3. Analisis Plot dalam Cerpen
Judul cerpen: Wajah Itu Membayang di Piring Bubur
Pengarang: Indra Tranggono
Kompas, Minggu, 8 April 2012
Plot yang digunakan dalam cerpen Wajah Itu Membayang di Piring Bubur karya Indra Tranggono adalah campuran. Cerita diawali dengan kesetiaan Sumbi membuatkan bubur jawa untuk suaminya, Murwad meskipun Murwad tidak pernah pulang ke rumah setelah kejadian kebakaran di Pasar Kliwon. Ada yang mengatakan bahwa Murwad sudah meninggal, tetapi Sumbi tidak percaya, seperti dalam kutipan berikut:
“Namun, Sumbi yakin, suaminya itu masih hidup. Dia pasti pulang. Entah kapan. Sumbi mengulur-ulur harapan itu dengan menyajikan bubur gula jawa buat Murwad. Di hamparan bubur hangat itu, terbayang wajah Murwad. Tersenyum. Dada Sumbi terasa mengembang.”
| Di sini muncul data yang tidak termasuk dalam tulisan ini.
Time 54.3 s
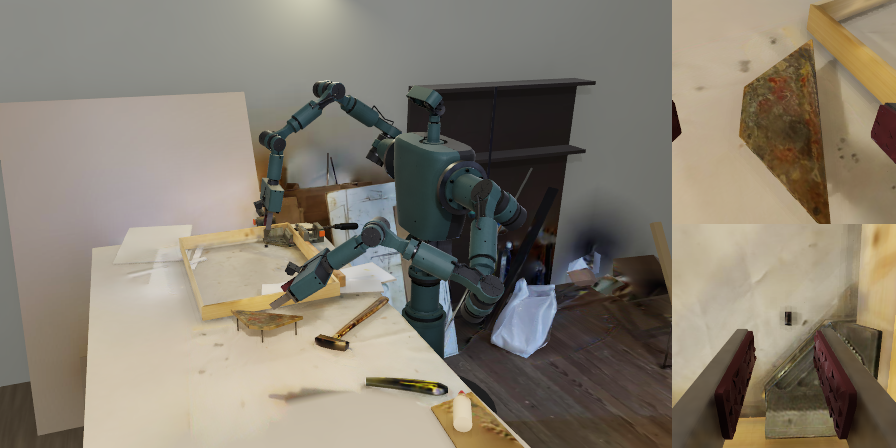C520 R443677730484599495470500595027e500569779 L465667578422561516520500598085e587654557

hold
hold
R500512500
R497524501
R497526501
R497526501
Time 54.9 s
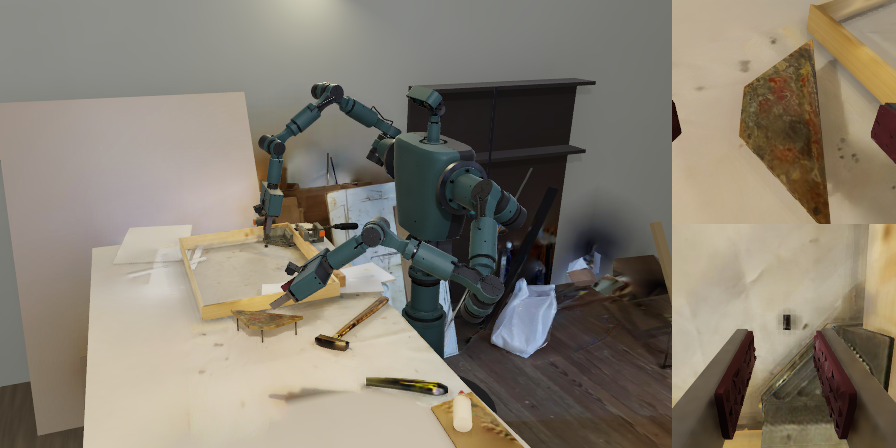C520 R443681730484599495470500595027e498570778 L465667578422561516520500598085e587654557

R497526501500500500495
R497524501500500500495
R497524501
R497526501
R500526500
Setelah cerita tersebut, bagian berikutnya menampilkan kilas balik atau flasback sebelum terjadi peristiwa kebakaran. Setiap pagi Murwad membersihkan pasar. Menjelang subuh ia selalu melihat pasangan yang bercinta di los pasar. Ia marah dan mengusir mereka karena berbuatan tersebut dapat mengotori pasar dan membuat bakul-bakul bangkrut. Tidak lama setelah itu terdengar ledakan dan dengan cepat Pasar Kliwon terbakar, seperti dalam kutipan berikut:
“Mendadak terdengar suara ledakan. Sangat keras. Muncul percikan-percikan api. Makin lama makin membesar. Menjilat-jilat. Api itu terus menjalar membakar apa saja.”
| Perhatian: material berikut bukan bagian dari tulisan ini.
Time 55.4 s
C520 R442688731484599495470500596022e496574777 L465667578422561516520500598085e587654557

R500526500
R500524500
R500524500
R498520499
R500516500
Plot selanjutnya tidak lagi menyoroti flasback, tetapi peristiwa ketika Walikota Bragalba meresmikan pasar Kliwon menjadi Kliwon Plaza dengan harapan pasar menjadi lebih modern dan memperbaiki dinamika perekonomian kota. Ada yang menyinggung tentang genderuwo yang menghuni pasar seperti yang dibicarakan orang-orang selama ini, seperti dalam kutipan berikut:
“No comment. Maaf. Saya hanya menjawab pertanyaan yang rasional. Saya tidak percaya hantu.”
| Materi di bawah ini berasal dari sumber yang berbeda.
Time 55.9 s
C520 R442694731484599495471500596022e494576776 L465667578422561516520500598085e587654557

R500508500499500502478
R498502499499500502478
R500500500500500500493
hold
Sumbi dan Murwad yang berada dalam tempat berbeda. Murwad ditahan dipenjara karena diduga sebagi pelaku pembakaran pasar, seperti dalam kutipan berikut:
“Tahu alasan saudara ditahan?”
“Tidak. Saya hanya melihat pasar itu tiba-tiba terbakar.”
Di sisi lain, Sumbi masih setia membuatkan bubur gula jawa untuk Murwad dan tersenyum melihat bubur tersebut karena dapat melihat wajah Murwad, seperti dalam kutipan berikut:
“Sumbi mengambil bubur gula jawa yang tadi pagi ditaruhnya di meja dan menggantinya dengan bubur yang baru, yang masih hangat. Ia berharap, Murwad segera menikmatinya.
Di sel tahanan, Murwad tidak mau makan. Tubuhnya semakin melemah dan akhirnya ia meninggal. Sumbi ketika pagi hari membuat bubur untuk Murwad terkejut dan menumpahkan bubur tersebut karena tidak lagi melihat wajah Murwad di hamparan bubur, seperti kutipan berikut:
“Tangannya mendadak gemetar. Piring itu terlepas. Bubur itu tumpah. Ia tak melihat lagi wajah suaminya dalam hamparan bubur.....”
Jadi alur yang digunakan dalam cerpen Wajah Itu Membayang di Piring Bubur karya Indra Tranggono adalah campuran. Jika diurutkan dari penjelasan di atas maka dapat diketahui pola A-B-C, namun jika diurutkan sesuai alur yang runtut adalah B-A-C.